Personally, I find modern power supplies ( 400W and up ) pretty tolerant on the primary side. They are designed for our shoddy mains with a wide range of voltage ( I think 100 to 130 ). And like someone else said above, often make it through noticeable sags ( not "brownouts" which are usually from external sources and last too long in time ). However, the fact that I find them excellent is a product of my specific environment.

In general, the problem is in the duration of the sag. Under a cycle ( here at 60 Hz less than a second ) everything UL listed should survive and many quality power supplies will surprisingly make over a second. The crappy things that always seem to have a blinking time display like Microwaves, Clocks, Coffee Makers, etc have tiny power supplies made by the lowest bidder and we should really call them ... sag flags. :lol:

Don't take this the wrong way but remember that whatever you read online might be interesting, it may even be correct, but it is not wise to place complete faith in it. So, if you have an abnormally long or deep sag from the air conditioner or refrigerator the electric motor or related circuits might be going bad ( pulling way too much inrush current ), or it might not! You will want to consult a licensed electrician for your area ( over here it is by county ) familiar with the local system to spot any defects. They will know the source ( your utility ) and its track record, they can glance at your power lines on the poles and tell if it is shoddy, and most importantly all around the house for anomalies. I know just enough to be considered dangerous but rely on several friends who are electricians to stay alive!

Sags are not unusual. We have a washer that always cause a short sag and a dryer that causes a very very short sag and they have been consistent for years. They are on their own separate circuits ( if they were on another with something else it would no doubt be worse ). When the motor starts to go south I should be able to tell by the difference in lights dimming and motor sound. Oh yeah, there is a groundwater sump pump that makes the biggest sag! Every.time.the.float.clicks.up.again.and.again.and.again. :realmad: So when we have these tropical storm and hurricane floods it goes like that for days every 10-15 minutes, on and off and on and. But the computers and stuff on different circuits sail right through it fine.

By all means use separate circuits ( not outlets, circuits ) if possible. NOTE: one possible exception is that using interconnected equipment on different circuits can create a ground loop or hum. If your mega-stereo and TV are on one circuit and the computers on another and you jack your nVidia mega-super-card to your Plasma TV, or your computer audio to your kilowatt stereo the potential for different grounds exists. They are even described as dangerous in some scenarios. I put all similar things one circuit to be safe. And ask my friends.
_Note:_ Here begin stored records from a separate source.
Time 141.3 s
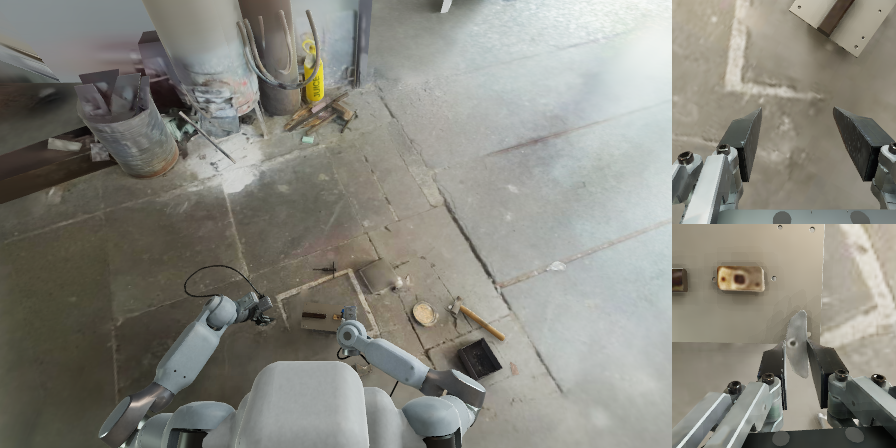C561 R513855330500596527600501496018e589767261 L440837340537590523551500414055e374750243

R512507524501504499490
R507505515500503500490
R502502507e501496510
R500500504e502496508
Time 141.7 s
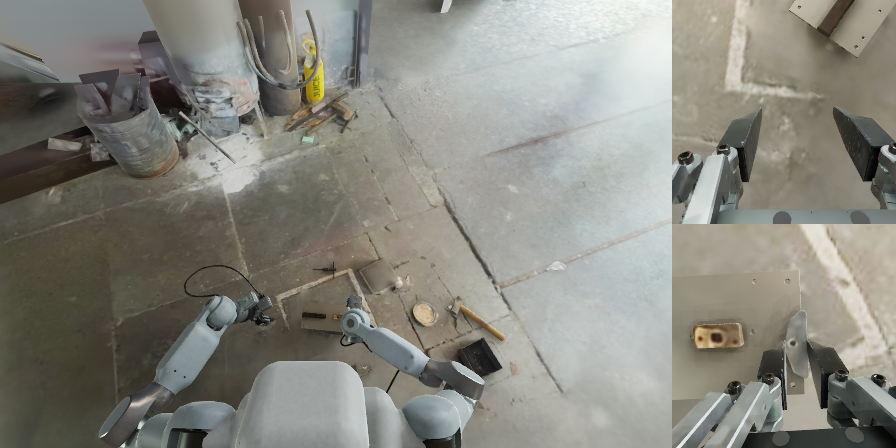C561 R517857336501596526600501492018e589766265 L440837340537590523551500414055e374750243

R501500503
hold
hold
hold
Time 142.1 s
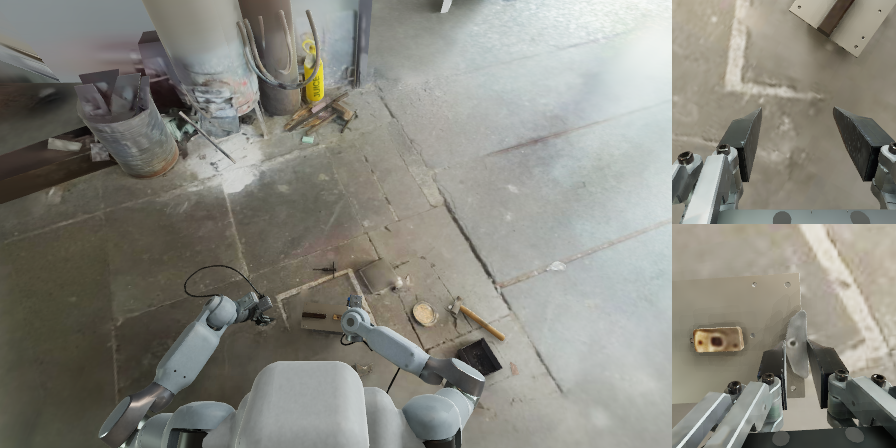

Slightly related: I once had a TV and Microwave on the same circuit as a computer and if a DVD was burning while the TV was on and you turned the Microwave on at the same time it caused a deep sag and then the circuit tripped off. I never really figured out why and just moved them to separate circuits and no longer have any of them. But it was probably the large inrush on a circuit already saturated ( probably 10A ) just pushing over the breaker. Just an inconvenience really, well, and a DVD coaster and 5-stage Chkdsk :lol: Yeah go for different circuits. And UPS if you can swing it because it will make most issues like this a moot point.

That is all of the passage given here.